Bit Test
Friday, June 19, 2015
Factor has a
bit?
generic that is used to test an integer to see if a particular bit is
set. When operating on
fixnum
integers, this is implemented by the fixnum-bit?
word:
: fixnum-bit? ( x n -- ? )
{ fixnum fixnum } declare
dup 0 >= [ neg shift even? not ] [ 2drop f ] if
Many CPU architectures have instructions for performing a Bit Test. On x86, the BT instruction is available. Below, we are going to implement a compiler intrinsic in the hopes of speeding up this operation in Factor.
Intrinsic
In
cpu.architecture,
add a generic %bit-test
based on our CPU:
HOOK: %bit-test cpu ( dst src1 src2 temp -- )
In cpu.x86,
implement %bit-test
on x86 (returning a boolean using a temporary
register and the CMOVB
instruction to check the
carry flag which holds the
result of the bit test):
M:: x86 %bit-test ( dst src1 src2 temp -- )
src1 src2 BT
dst temp \ CMOVB (%boolean) ;
In
compiler.cfg.instructions,
add a ##bit-test
instruction:
FOLDABLE-INSN: ##bit-test
def: dst/tagged-rep
use: src1/int-rep src2/int-rep
temp: temp/int-rep ;
In
compiler.codegen,
we link the ##bit-test
instruction with the %bit-test
word.
CODEGEN: ##bit-test %bit-test
In
compiler.cfg.intrinsics,
enable replacing fixnum-bit?
with the %bit-test
intrinsic:
: enable-bit-test ( -- )
{
{ fixnum-bit? [ drop [ ^^bit-test ] binary-op ] }
} enable-intrinsics ;
Disassemble
The old assembly using fixnum-bit?
looked like this:
000000010ea00250: mov [rip-0x1ff256], eax
000000010ea00256: sub rsp, 0x8
000000010ea0025a: call 0x10eedf3b0 (integer>fixnum-strict)

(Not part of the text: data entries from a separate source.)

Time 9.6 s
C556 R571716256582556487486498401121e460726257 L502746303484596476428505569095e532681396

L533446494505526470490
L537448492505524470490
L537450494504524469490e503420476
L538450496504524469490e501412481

000000010ea0025f: mov rax, [r14]
000000010ea00262: cmp rax, 0x0
000000010ea00266: jl 0x10ea002a7 (M\ fixnum bit? + 0x57)
000000010ea0026c: neg rax
000000010ea0026f: mov [r14], rax
000000010ea00272: call 0x10ebec060 (fixnum-shift)
000000010ea00277: mov rax, [r14]
000000010ea0027a: test rax, 0x10
000000010ea00281: mov rax, 0x1
000000010ea0028b: mov rbx, 0x1010eff4c
000000010ea00295: cmovnz rax, rbx
000000010ea00299: mov [r14], rax
000000010ea0029c: mov [rip-0x1ff2a2], eax
000000010ea002a2: add rsp, 0x8
000000010ea002a6: ret
000000010ea002a7: sub r14, 0x8
000000010ea002ab: mov qword [r14], 0x1
000000010ea002b2: mov [rip-0x1ff2b8], eax
000000010ea002b8: add rsp, 0x8
000000010ea002bc: ret
The new assembly looks like this with BT:
000000010e656ec0: mov [rip-0x293ec6], eax
000000010e656ec6: sub rsp, 0x8
000000010e656eca: call 0x10e467ea0 (integer>fixnum-strict)
000000010e656ecf: mov rax, [r14]
000000010e656ed2: mov rbx, [r14-0x8]
000000010e656ed6: sar rbx, 0x4
000000010e656eda: sar rax, 0x4
000000010e656ede: bt rbx, rax
000000010e656ee2: mov rbx, 0x1
000000010e656eec: mov rcx, 0x1018f169c
000000010e656ef6: cmovb rbx, rcx
000000010e656efa: sub r14, 0x8
000000010e656efe: mov [r14], rbx
000000010e656f01: mov [rip-0x293f07], eax
000000010e656f07: add rsp, 0x8
000000010e656f0b: ret
Performance
Turns out that this speeds up fixnum-bit?
by a lot. Using a simple
test case:
: bench-fixnum-bit ( x n -- ? )
{ fixnum fixnum } declare
[ 0 100,000,000 ] 2dip
'[ _ _ bit? [ 1 + ] when ] times ;
Our old version was decently fast:
IN: scratchpad gc [ 0b101010101 0 bench-fixnum-bit ] time
Running time: 0.821433838 seconds
But our new version is much faster!
IN: scratchpad gc [ 0b101010101 0 bench-fixnum-bit ] time
Running time: 0.239439108 seconds
This has been committed to the development version and is available now.